Sikora Bartek, Eoff Robert L, Matson Steven W, Raney Kevin D
Department of Biochemistry and Molecular Biology, University of Arkansas for Medical Sciences, Little Rock, Arkansas 72205, USA.
J Biol Chem. 2006 Nov 24;281(47):36110-6. doi: 10.1074/jbc.M604412200. Epub 2006 Sep 19.
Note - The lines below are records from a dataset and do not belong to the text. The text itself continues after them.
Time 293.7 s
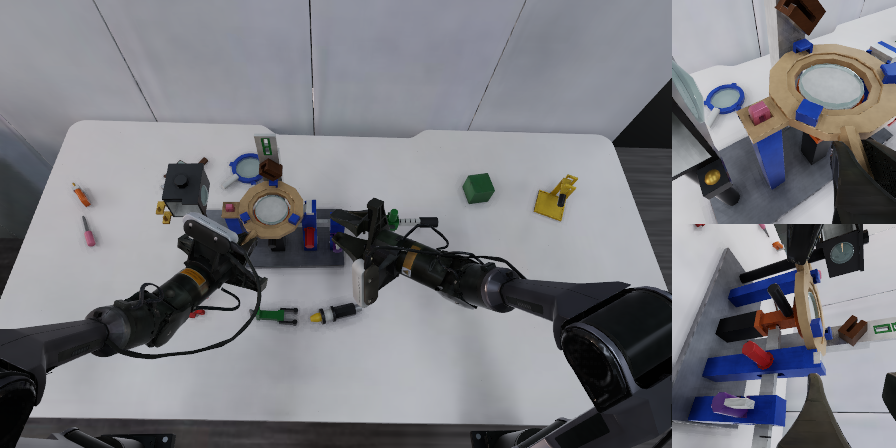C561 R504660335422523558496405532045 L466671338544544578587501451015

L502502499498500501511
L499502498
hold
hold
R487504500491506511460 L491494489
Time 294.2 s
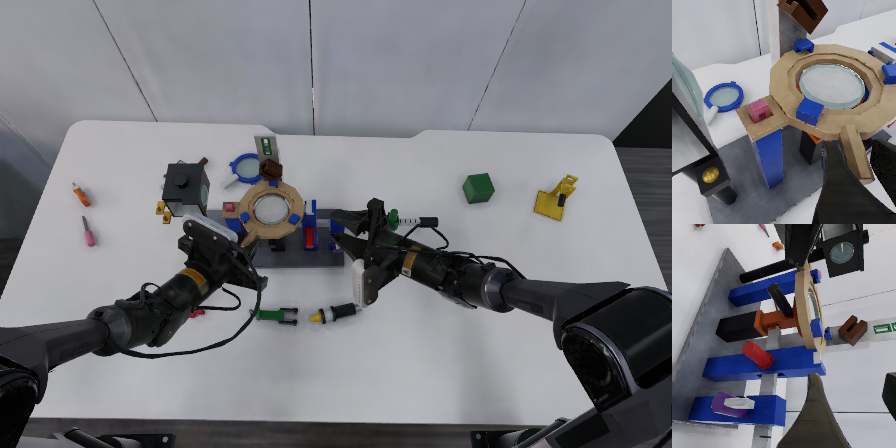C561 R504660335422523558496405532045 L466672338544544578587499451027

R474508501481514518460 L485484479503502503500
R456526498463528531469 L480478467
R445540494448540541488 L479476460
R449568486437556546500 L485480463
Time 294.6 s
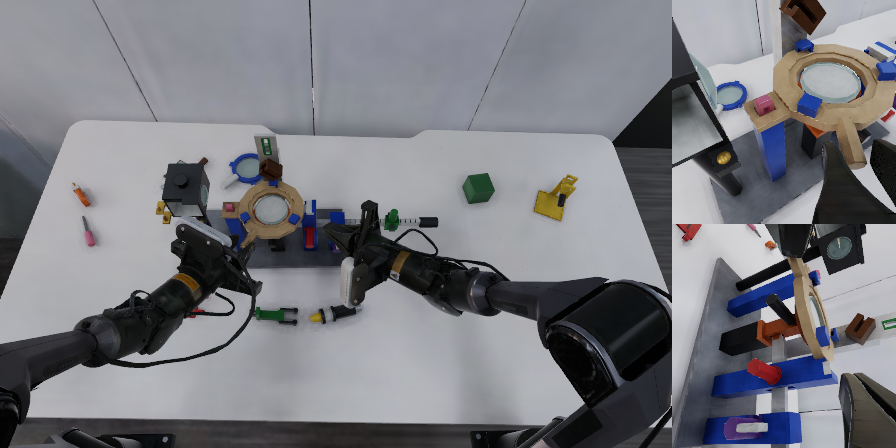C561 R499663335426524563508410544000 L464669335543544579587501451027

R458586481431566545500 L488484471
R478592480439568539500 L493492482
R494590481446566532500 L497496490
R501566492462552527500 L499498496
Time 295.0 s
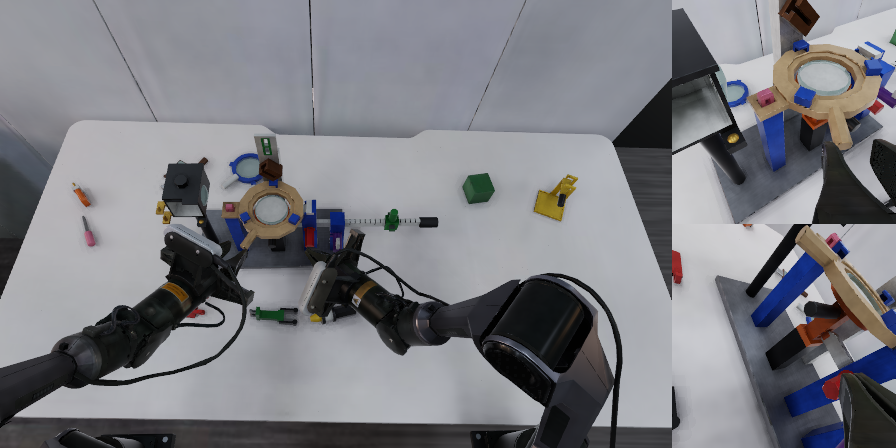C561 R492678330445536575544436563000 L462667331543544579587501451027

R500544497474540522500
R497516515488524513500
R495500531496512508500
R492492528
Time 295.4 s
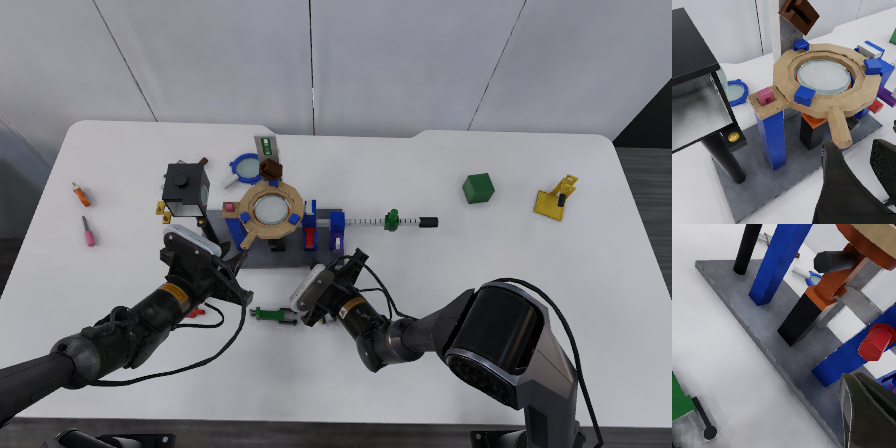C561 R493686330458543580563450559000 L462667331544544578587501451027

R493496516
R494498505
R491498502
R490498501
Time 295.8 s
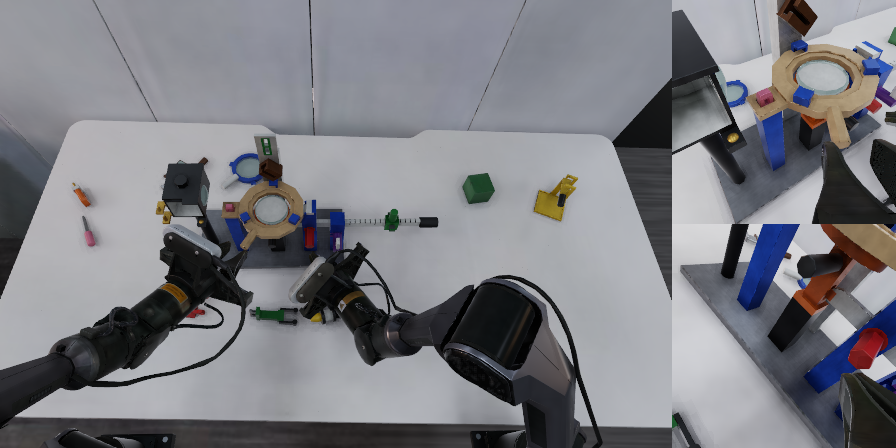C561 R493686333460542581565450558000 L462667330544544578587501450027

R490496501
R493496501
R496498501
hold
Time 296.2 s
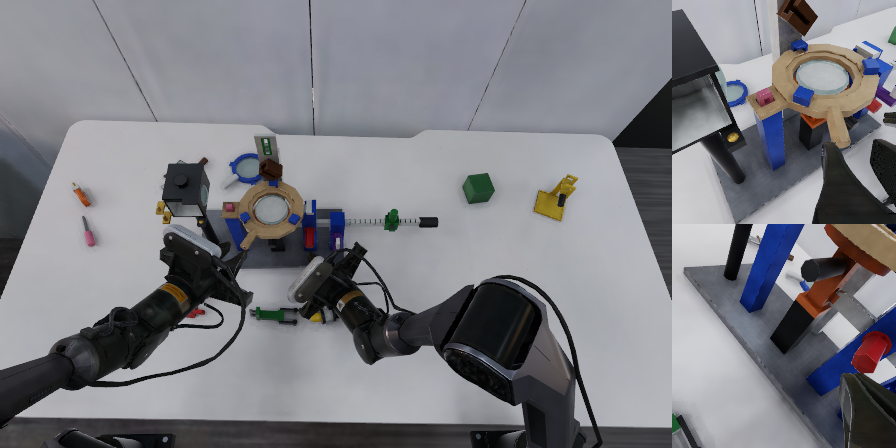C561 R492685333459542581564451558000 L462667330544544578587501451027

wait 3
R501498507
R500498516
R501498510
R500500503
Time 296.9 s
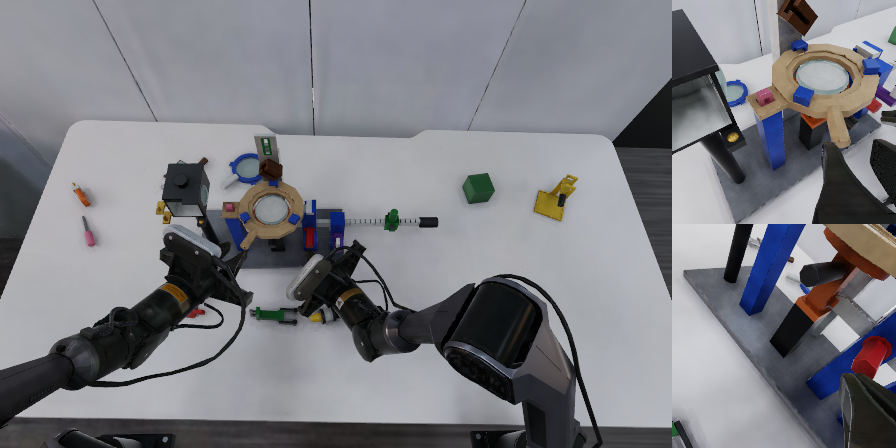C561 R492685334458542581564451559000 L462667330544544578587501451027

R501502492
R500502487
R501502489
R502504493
The F plasmid TraI protein (DNA helicase I) plays an essential role in conjugative DNA transfer as both a transesterase and a helicase. Previous work has shown that the 192-kDa TraI protein is a highly processive helicase, catalytically separating >850 bp under steady-state conditions. In this report, we examine the kinetic mechanism describing DNA unwinding of TraI. The kinetic step size of TraI was measured under both single turnover and pre-steady-state conditions. The resulting kinetic step-size estimate was approximately 6-8 bp step(-1). TraI can separate double-stranded DNA at a rate of approximately 1100 bp s(-1), similar to the measured unwinding rate of the RecBCD helicase, and appears to dissociate very slowly from the 3' terminus following translocation and strand-separation events. Analyses of pre-steady-state burst amplitudes indicate that TraI can function as a monomer, similar to the bacteriophage T4 helicase, Dda. However, unlike Dda, TraI is a highly processive monomeric helicase, making it unique among the DNA helicases characterized thus far.
F质粒TraI蛋白(DNA解旋酶I)作为转酯酶和解旋酶,在接合性DNA转移中发挥着至关重要的作用。先前的研究表明,192 kDa的TraI蛋白是一种高度持续的解旋酶,在稳态条件下能催化分离超过850 bp的DNA。在本报告中,我们研究了描述TraI解开DNA的动力学机制。在单周转和预稳态条件下测量了TraI的动力学步长。所得的动力学步长估计约为6 - 8 bp步长(-1)。TraI能以约1100 bp s(-1)的速率分离双链DNA,这与测得的RecBCD解旋酶的解旋速率相似,并且在移位和链分离事件后似乎从3'末端解离得非常缓慢。对预稳态爆发幅度的分析表明,TraI可以作为单体发挥作用,类似于噬菌体T4解旋酶Dda。然而,与Dda不同的是,TraI是一种高度持续的单体解旋酶,这使其在迄今为止已表征的DNA解旋酶中独一无二。